Graham-Beach-Bliley gave a lot of incentive for rural Congressional reps to vote for it. Mainly, it allowed small banks to underwrite municipal revenue bonds. This must have been a great selling point for Sanders. This meant a community bank could put it's weight behind municipal infrastructural projects like toll bridges, stadiums, public transit, and other revenue-producing projects.
And this was 1999. Nobody knew the extent to which the golden age of webmasters was going to collapse. Everybody makes mistakes. Paul Krugman himself thought the lending spree of the aughts was overall a good thing in some ways because it created labor.
Finally, everybody makes mistakes.
Ugh LEACH Bliley. Sorry.
Even Elizabeth Warren, when pressed, will concede that Glass Steagall wouldn't have prevented the economy from collapsing. Not that it was a bad law, it just wasn't constructed to cover the sorts of institutions where the shenanigans went down.
It's like a deadbolt on your front door failing to stop someone from kicking your side door down: you can't really blame the deadbolt, you just needed a second one.
Glass-Steagall, as it existed prior to the 1960's, would have surely prevented the meltdown. It would have prevented too big too fail in general.

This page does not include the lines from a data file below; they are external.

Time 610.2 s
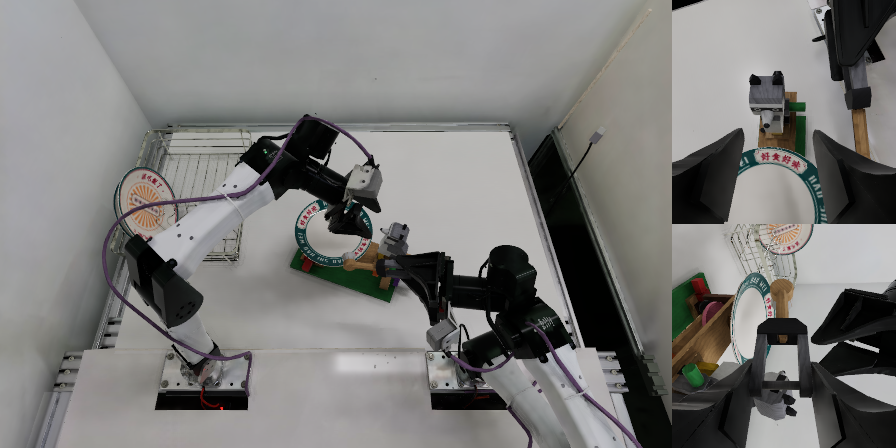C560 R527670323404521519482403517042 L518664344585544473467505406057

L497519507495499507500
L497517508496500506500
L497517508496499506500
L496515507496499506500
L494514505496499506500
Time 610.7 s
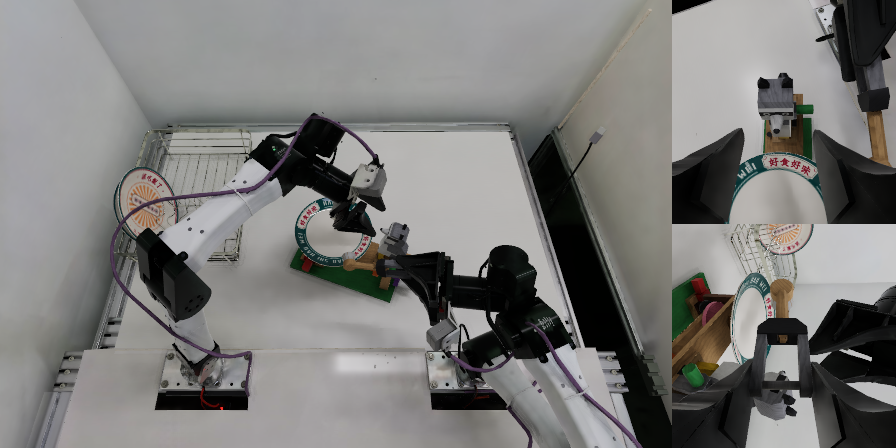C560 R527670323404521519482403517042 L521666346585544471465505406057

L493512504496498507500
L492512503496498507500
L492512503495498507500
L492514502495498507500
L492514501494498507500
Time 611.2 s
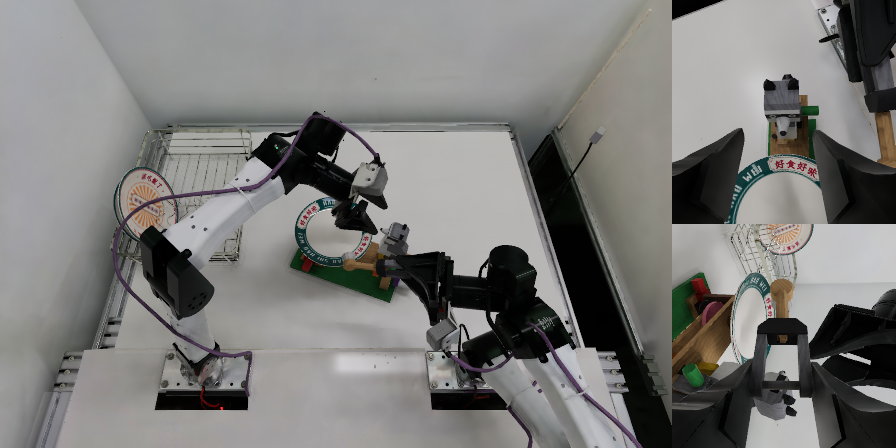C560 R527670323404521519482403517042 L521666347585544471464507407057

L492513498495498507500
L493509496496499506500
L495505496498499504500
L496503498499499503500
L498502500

The deregulation of banks was a chiseled away over the decades and sledgehammered into nothing in the 80's. If you want to see what really put the nail in the coffin, look to 1987, when banks lobbied Congress with the argument that it was preventing the United States from competing with growing banks in other countries. At this time there was a capitalistic cold war going on where internationals were racing to deregulate and consolidate.

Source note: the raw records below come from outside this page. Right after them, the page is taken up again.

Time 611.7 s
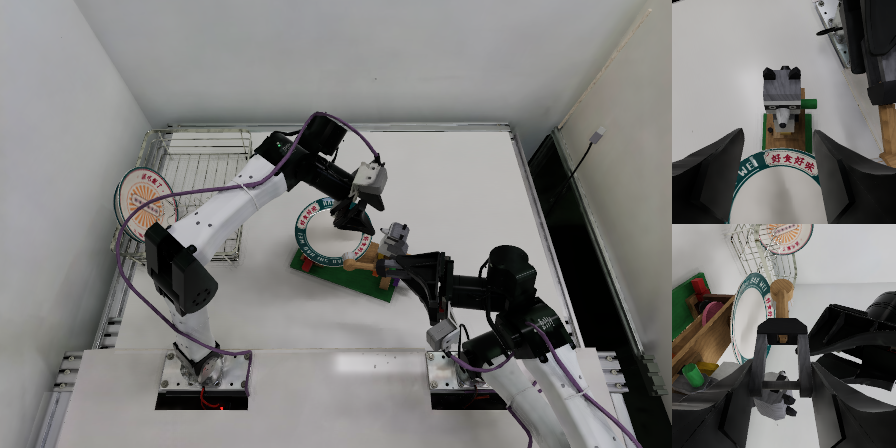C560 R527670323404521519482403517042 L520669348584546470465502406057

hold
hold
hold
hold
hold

At this time, it's also important to note that Ronald Reagan thought it appropriate to pay fresh grads /hr at the SEC to to their job of not really caring about doing their jobs.
|Bobonne - 2015-12-17 |
Everybody in America should watch this.
Hell, everybody should watch this.
|Old_Zircon - 2015-12-17 |
|15th - 2015-12-17 |
Which one is Killer Mike?
Hehe.. the only thing I worry about is his pretty passive stance on guns, and listen to any RTJ song and it's fodder for Hillary. Remember when she got called out by Obama for being like a little Annie Oakley with her pro-gun remarks when she thought she could attract the gun-toting dems? I love Killer Mike and Bernie, but I wonder where this'll lead to down the road.
Bernie hasn't been put to any real scrutiny yet, and I don't think he's ready. Like, why does he plan to take single payer nationwide when it failed last year in his own state of Vermont? Last I heard, Bernie doesn't even know why Green Mountain Single Payer failed, but that's not stopping him.
I think Bernie's got a touch of the demagogue to him, and I don't like it. The reason why Green Mountain failed was that medical costs are as yet too high to make even single payer affordable, and a serious champion of health reform would say, "I guess we need to pivot over to medical costs now and put single payer on hold". But Bernie is not doing that, because single payer is such a crowd pleaser.
And of course most of his progressive agenda requires a Congress the likes of which we haven't seen since FDR. All right then, if we're campaigning on the basis of what we would love to deliver rather than what we have any chance of making good on, vote for me, because I will promise each of you a nuclear powered go-cart and your own personal Frankenstein.
While I don't exactly disagree, Bort, I don't see anyone else running who I'd be comfortable voting for.